Epidermal fatty acid binding protein (FABP5) and brain fatty acid binding protein STI571 (FABP7), both present in the brain, remain to be evaluated. Circulating plasmalogens and plasmalogen precursors also gain access to the CNS. Circulating plasmalogens are synthesized mainly by the liver and gastrointestinal epithelium [14,19] and are exported into the circulation via chaperone transport proteins of which low density lipoprotein (LDL) is a major carrier, containing micromolar concentrations of PlsEtns [20]. These chaperone proteins are critical since free plasmalogens are metabolically unstable.
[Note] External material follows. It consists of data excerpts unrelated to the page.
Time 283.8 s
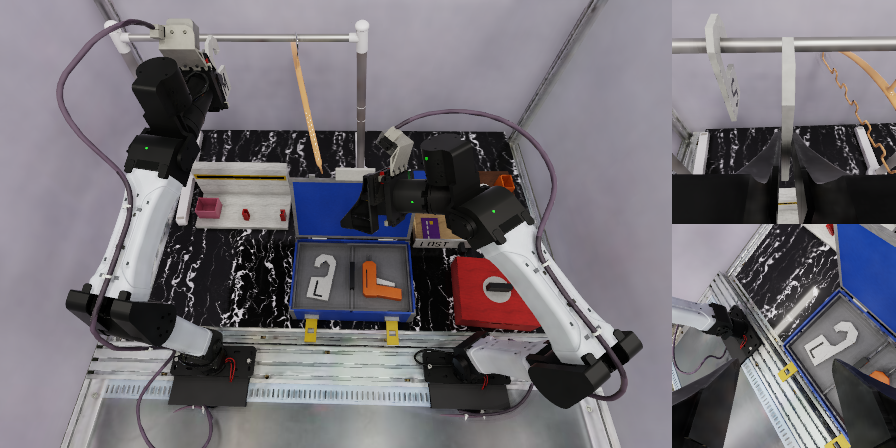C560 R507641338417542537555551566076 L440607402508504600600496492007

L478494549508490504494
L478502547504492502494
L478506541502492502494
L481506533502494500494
In the case of the blood-brain barrier and blood-retinal barrier, transport of the plasmalogens is via an LDL receptor-mediated transcytosis pathway that bypasses the lysosomal compartment [21].

This transport pathway preferentially shuttles LDL enriched in DHA-containing phospholipids [22]. LDL receptor function in AD and its potential impact on supply of plasmalogens to the CNS remain to be more clearly defined. In summary, there are a number of significant decrements in brain polyunsaturated fatty acids and PlsEtns in AD. These include early and dramatic decreases in white matter PlsEtns in the brain and a disease severity-dependent decrease in gray matter PlsEtns. These changes in lipid dynamics appear to be the result of peroxisomal dysfunction in both the liver [14] and brain [15,16], a conclusion further supported by the accumulation of VLCFAs in AD brain [15]. Since circulating plasmalogens are decreased in a number of other clinical conditions, the effects of these potential confounds need to be addressed in future AD studies.
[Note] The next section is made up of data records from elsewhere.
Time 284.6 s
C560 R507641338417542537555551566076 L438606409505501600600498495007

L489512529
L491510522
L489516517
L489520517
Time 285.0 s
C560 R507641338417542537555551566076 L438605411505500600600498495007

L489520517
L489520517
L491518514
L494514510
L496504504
These Brefeldin_A include plasmalogen decrements worldwide distributors in ischemic cerebrovascular disease [23], Parkinson’s disease [24], hypertension [25], uremia [26], and hyperlipidemia [27]. Choline glycerophospholipids Choline is an essential precursor for the synthesis of glycerophosphocholines (GPCs). However, choline levels are affected dramatically by agonal status and postmortem delays in human tissue handling. The net result is that there is no consistent finding from publications of choline levels in AD brain. However, as observed with PlsEtns, it appears there are decrements in brain choline plasmalogens (PlsChs; Figure ?Figure1)1) [28] but not in phosphatidylcholines [10]. These analyses were not performed with liquid chromatography-tandem mass spectrometry such that individual PlsChs were not characterized but fatty acid analyses did demonstrate deficits in the total DHA-containing PlsCh pool [28]. The PlsCh metabolite GPC has been shown to be increased in AD cortex [6] and CSF [29]. The accumulation of GPC is potentially indicative of increased degradation of choline glycerophospholipids and/or decreased GPC metabolism.